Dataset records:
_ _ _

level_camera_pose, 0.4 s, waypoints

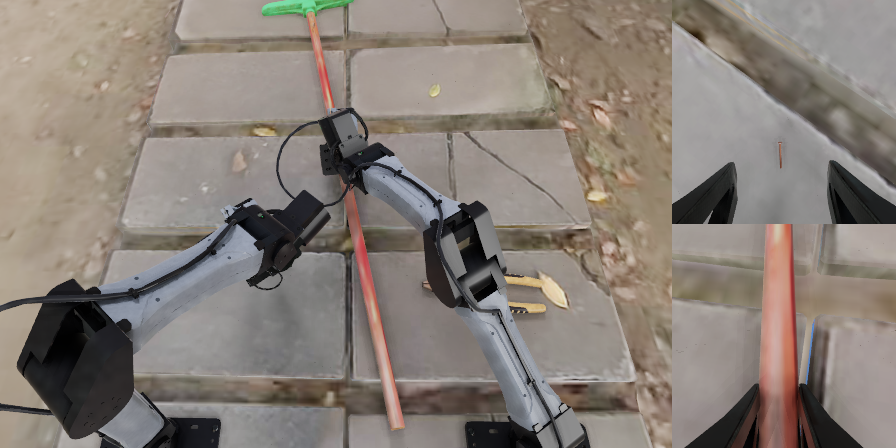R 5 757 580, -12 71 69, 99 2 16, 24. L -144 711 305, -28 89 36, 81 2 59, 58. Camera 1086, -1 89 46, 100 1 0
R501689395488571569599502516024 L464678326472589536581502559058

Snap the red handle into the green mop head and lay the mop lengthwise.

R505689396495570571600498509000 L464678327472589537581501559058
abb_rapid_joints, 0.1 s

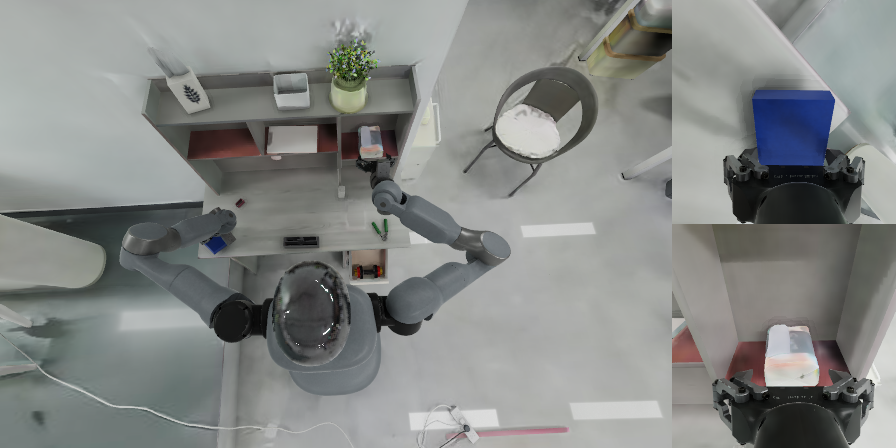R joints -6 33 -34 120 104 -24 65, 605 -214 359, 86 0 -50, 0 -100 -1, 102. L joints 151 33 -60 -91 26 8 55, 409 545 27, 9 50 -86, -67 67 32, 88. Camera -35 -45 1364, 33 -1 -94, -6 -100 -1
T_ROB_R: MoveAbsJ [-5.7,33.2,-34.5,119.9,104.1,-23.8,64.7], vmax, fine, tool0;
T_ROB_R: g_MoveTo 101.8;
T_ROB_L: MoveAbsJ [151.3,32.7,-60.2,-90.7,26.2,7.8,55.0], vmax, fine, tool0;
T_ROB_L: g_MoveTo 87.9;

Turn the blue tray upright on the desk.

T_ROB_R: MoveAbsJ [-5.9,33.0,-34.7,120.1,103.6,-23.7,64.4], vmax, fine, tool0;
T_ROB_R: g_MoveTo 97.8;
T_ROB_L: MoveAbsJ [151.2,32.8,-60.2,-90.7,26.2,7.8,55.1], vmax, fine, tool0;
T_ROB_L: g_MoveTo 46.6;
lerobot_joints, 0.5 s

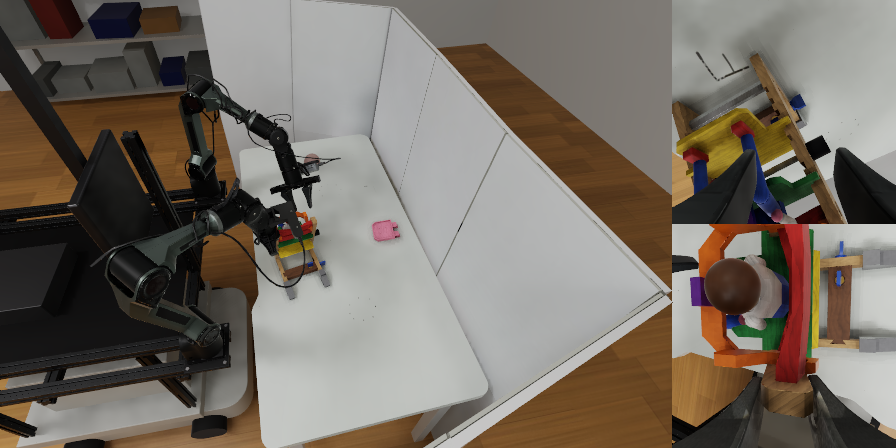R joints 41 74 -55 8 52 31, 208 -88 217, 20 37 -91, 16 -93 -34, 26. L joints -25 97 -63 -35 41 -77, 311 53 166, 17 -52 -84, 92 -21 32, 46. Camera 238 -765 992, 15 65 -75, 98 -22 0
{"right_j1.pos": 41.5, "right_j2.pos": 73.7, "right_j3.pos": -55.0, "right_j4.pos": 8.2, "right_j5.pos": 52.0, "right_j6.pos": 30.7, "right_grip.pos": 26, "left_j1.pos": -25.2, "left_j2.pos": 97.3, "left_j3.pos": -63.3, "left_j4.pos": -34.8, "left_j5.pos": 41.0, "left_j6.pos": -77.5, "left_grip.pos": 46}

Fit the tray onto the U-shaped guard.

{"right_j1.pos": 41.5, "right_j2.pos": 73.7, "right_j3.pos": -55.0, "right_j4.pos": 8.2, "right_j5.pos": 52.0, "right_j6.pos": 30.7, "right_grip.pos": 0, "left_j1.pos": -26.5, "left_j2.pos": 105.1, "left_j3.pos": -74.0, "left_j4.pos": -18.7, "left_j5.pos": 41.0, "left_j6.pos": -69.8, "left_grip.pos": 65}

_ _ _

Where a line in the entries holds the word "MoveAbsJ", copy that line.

T_ROB_R: MoveAbsJ [-5.7,33.2,-34.5,119.9,104.1,-23.8,64.7], vmax, fine, tool0;
T_ROB_L: MoveAbsJ [151.3,32.7,-60.2,-90.7,26.2,7.8,55.0], vmax, fine, tool0;
T_ROB_R: MoveAbsJ [-5.9,33.0,-34.7,120.1,103.6,-23.7,64.4], vmax, fine, tool0;
T_ROB_L: MoveAbsJ [151.2,32.8,-60.2,-90.7,26.2,7.8,55.1], vmax, fine, tool0;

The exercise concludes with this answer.